My Body is a Cage

My Body is a Cage

The first thing you know about your body is that you’re stuck in it. Only later, when your tiny infant brain develops object permanence, do you learn your body is stuck in the world.

Cake is a 2014 black comedy-drama film starring Jennifer Aniston as Claire Bennett, a woman living with chronic pain after a car crash. Claire is, to put it mildly, not the most pleasant person. The film opens on a support group meeting following the suicide of a member, Nina (Anna Kendrick), where everyone is encouraged to voice their feelings about her death by speaking to the group leader as if she was Nina. Some express sorrow, others anger that she didn’t reach out and that she left her five-year-old son motherless. Claire watches with part-amused, part-scoffing indifference until she’s finally prompted to share against her will:

“She jumped off a freeway overpass, right? Specifically where 110 meets the 105? And is it true that she landed on a flatbed truck that was full of used furniture that was heading to Mexico? And that no one discovered the body until it reached Acapulco? That was, like, more than 2,000 miles away? And that they sent her body back in a Rubbermaid cooler which then got stuck in customs for, like, a week before Nina’s husband could even claim it? Way to go, Nina. Personally, I hate it when suicides make it easy on the survivors. But please, continue.”

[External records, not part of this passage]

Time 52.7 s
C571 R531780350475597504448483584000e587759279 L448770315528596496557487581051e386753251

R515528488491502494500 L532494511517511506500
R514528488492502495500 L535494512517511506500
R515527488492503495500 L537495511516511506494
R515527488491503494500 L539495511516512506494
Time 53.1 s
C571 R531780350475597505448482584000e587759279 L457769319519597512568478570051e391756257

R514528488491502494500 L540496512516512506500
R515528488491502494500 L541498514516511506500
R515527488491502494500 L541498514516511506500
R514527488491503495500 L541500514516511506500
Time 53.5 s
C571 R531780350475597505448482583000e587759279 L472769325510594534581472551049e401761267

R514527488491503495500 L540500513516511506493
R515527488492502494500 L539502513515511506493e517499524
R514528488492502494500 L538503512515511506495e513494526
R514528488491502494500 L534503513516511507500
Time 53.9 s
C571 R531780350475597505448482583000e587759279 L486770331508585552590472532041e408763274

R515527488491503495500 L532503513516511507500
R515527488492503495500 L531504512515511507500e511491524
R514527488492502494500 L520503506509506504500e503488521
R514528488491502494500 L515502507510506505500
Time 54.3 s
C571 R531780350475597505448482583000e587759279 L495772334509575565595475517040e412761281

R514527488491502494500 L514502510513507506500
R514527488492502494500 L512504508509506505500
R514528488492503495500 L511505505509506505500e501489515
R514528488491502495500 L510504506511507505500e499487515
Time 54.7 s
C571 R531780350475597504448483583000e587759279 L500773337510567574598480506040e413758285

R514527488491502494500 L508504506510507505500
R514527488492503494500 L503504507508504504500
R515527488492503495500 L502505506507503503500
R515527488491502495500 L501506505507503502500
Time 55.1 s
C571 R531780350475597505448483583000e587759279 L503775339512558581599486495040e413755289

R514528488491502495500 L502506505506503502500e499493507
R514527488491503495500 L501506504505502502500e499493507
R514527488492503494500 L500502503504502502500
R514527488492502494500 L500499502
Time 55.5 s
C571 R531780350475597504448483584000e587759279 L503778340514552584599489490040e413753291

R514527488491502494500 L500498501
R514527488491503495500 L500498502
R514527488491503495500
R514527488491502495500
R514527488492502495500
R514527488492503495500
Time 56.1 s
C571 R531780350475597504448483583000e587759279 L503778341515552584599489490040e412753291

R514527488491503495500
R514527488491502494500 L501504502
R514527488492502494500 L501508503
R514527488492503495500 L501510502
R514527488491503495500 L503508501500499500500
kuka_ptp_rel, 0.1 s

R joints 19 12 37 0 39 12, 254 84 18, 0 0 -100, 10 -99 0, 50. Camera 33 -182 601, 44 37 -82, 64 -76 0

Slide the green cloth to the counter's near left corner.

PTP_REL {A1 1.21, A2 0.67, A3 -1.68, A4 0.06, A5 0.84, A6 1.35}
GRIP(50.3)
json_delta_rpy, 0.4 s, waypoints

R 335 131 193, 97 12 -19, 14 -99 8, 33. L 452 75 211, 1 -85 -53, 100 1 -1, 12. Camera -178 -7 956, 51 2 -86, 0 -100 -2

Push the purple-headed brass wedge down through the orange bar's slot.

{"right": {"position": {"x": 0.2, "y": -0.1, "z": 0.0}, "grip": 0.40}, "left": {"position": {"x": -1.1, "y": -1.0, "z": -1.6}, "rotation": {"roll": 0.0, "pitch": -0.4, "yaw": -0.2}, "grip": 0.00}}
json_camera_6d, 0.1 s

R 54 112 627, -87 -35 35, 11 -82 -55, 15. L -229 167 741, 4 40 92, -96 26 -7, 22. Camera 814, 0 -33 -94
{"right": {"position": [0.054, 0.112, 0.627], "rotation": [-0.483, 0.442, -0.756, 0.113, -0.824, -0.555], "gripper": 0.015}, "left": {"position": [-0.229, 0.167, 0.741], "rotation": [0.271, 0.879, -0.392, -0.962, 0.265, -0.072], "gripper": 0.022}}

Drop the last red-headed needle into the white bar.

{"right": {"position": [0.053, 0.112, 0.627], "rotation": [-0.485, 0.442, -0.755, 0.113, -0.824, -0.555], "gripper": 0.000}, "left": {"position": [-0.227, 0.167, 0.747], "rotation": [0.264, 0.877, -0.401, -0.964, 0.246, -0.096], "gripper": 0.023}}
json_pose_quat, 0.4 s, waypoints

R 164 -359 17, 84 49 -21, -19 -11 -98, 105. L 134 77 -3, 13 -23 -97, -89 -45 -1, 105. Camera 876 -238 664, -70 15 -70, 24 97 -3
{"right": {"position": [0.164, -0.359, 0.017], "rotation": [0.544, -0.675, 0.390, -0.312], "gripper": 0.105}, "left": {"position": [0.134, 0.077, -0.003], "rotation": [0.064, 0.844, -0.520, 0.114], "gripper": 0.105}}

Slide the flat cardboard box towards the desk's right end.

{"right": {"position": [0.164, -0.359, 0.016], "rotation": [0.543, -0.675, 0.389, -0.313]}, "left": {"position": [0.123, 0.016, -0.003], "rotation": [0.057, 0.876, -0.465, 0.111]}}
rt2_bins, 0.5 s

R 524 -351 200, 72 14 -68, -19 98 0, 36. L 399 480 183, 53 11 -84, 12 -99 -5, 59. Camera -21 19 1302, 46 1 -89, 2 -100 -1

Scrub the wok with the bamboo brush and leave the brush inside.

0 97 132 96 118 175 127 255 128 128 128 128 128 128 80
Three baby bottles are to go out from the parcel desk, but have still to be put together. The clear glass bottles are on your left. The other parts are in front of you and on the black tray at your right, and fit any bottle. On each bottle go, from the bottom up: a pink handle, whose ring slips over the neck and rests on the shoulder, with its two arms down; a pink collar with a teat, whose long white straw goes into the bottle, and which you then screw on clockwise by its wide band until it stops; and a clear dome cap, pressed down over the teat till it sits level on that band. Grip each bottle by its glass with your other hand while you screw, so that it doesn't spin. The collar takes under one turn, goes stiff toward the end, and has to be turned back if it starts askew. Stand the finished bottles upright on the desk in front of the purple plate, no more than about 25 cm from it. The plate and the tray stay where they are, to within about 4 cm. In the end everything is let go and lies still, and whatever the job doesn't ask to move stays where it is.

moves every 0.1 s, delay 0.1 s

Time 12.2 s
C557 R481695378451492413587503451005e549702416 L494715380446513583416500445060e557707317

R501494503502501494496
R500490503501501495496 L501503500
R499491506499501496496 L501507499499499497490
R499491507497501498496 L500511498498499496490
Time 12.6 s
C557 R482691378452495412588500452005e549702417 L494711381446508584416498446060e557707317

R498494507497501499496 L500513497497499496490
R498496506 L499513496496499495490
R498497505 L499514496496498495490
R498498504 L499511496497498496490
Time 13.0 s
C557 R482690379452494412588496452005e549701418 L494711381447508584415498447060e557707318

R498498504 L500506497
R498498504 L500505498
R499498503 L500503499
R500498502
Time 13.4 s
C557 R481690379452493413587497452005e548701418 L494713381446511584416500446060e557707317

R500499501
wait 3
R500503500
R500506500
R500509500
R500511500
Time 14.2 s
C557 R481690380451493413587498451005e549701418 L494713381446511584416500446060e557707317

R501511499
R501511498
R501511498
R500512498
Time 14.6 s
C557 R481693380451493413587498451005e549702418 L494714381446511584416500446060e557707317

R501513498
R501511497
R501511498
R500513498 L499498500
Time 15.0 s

Critics didn’t seem to know what to do with Cake. While there was near-uniform praise for Aniston’s performance (for which she was nominated for a Golden Globe), the rest of the film received a more mixed response, especially the screenplay, and was often treated as mere fodder for puns. “This cake needs more layers” goes a typical riff. I’m not sure why, because Cake is one of the richest and most rewarding films about suicide I’ve ever seen, and probably the only one to seriously explore suicidality as an embodied experience.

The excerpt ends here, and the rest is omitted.